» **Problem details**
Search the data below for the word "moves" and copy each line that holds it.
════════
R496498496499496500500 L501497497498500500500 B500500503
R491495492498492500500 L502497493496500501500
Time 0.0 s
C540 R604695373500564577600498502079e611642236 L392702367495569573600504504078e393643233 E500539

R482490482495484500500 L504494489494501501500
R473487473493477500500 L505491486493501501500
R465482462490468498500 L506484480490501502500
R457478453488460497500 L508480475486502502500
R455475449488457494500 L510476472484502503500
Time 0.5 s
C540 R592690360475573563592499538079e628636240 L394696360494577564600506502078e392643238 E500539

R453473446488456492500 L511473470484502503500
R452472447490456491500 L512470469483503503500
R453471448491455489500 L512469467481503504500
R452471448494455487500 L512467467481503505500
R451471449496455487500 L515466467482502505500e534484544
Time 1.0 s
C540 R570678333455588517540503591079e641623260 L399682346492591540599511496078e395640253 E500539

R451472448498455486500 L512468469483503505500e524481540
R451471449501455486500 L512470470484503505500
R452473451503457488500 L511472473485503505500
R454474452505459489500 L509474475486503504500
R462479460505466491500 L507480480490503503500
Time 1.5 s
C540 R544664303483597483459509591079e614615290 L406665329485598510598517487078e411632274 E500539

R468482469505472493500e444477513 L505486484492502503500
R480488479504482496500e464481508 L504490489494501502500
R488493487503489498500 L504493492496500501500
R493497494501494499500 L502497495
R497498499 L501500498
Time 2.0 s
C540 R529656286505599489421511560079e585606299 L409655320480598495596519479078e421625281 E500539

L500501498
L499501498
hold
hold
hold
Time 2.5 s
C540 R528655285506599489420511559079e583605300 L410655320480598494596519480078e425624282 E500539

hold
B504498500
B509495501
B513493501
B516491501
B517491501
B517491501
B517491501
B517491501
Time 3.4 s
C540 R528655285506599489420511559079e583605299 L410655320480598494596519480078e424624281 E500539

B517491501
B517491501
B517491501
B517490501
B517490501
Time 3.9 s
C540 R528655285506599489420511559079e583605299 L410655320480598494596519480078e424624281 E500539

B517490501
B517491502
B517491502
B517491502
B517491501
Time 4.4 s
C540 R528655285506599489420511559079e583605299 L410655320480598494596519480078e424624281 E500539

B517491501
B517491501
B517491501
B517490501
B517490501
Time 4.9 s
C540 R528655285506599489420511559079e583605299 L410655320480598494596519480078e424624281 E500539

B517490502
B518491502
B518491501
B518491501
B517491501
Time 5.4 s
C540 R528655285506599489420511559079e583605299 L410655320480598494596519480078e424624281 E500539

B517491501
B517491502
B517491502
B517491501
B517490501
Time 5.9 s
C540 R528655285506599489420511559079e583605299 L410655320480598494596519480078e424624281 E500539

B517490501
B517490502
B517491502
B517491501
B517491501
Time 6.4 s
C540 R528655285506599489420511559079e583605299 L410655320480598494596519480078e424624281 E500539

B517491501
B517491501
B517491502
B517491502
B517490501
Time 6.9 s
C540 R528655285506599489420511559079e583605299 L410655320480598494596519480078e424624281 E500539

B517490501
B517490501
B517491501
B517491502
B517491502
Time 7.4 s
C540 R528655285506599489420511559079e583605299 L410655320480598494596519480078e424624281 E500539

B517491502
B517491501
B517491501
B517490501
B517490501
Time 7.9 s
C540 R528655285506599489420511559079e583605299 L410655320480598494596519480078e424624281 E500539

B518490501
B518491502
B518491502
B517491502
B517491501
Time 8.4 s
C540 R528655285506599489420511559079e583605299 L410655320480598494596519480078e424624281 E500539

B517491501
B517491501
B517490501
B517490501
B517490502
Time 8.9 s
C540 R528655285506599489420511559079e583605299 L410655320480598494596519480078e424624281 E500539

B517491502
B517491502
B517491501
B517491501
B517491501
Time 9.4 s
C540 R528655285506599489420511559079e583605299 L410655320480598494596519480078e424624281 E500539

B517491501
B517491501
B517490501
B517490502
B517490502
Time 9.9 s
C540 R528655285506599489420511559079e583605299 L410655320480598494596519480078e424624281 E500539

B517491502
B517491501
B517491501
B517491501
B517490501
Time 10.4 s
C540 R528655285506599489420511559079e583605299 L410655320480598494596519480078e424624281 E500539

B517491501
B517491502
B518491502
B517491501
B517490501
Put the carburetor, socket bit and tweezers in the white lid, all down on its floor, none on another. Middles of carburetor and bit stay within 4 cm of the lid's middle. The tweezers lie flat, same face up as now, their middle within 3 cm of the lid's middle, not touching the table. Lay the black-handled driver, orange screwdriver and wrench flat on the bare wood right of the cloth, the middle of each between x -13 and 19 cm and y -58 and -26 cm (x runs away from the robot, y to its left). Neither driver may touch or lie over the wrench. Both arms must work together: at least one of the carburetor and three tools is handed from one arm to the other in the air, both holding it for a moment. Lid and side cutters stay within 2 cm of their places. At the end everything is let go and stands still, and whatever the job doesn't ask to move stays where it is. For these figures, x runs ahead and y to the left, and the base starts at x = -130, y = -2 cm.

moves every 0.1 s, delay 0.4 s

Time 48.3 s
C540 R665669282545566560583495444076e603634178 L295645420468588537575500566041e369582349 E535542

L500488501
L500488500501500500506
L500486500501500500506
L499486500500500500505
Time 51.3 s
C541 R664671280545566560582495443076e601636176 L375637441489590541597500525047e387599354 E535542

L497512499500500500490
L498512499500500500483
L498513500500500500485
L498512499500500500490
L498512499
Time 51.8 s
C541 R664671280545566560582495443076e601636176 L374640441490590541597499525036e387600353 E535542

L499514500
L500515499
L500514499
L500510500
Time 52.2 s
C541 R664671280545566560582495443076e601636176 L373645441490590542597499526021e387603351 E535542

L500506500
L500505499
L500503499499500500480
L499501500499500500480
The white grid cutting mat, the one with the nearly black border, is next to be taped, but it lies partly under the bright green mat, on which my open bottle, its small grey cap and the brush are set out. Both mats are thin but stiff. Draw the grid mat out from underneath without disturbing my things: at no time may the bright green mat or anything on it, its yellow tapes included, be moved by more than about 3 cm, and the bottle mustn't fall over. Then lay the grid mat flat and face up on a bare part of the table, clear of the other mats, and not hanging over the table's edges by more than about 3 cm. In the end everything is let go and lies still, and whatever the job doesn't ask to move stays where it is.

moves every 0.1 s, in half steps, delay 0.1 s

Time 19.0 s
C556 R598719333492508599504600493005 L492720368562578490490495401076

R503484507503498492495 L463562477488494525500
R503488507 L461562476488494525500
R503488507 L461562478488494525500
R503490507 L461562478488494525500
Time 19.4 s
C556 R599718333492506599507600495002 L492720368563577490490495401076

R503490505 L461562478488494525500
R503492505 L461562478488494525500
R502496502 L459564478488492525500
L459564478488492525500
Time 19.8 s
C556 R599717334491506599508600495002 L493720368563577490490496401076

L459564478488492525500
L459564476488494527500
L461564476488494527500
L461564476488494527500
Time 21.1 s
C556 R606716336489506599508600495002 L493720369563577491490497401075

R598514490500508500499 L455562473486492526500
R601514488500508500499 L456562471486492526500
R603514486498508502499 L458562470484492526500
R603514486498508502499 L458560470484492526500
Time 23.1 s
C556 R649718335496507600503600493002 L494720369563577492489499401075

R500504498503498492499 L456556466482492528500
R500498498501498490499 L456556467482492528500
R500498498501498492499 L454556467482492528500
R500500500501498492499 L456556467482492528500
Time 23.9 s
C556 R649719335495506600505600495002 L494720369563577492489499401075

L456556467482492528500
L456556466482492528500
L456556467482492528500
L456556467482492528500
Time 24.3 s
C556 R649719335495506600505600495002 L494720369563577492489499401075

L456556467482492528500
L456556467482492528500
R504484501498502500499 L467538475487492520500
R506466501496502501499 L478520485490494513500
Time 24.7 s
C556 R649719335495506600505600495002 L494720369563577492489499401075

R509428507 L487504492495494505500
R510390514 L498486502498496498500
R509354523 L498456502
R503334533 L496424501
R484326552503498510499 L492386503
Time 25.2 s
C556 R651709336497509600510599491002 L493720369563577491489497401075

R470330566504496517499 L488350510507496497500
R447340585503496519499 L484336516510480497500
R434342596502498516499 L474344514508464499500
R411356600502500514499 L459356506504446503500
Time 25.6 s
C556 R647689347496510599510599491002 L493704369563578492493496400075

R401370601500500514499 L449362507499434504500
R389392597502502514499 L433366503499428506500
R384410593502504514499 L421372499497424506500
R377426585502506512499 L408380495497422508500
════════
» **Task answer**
moves every 0.1 s, delay 0.4 s
moves every 0.1 s, in half steps, delay 0.1 s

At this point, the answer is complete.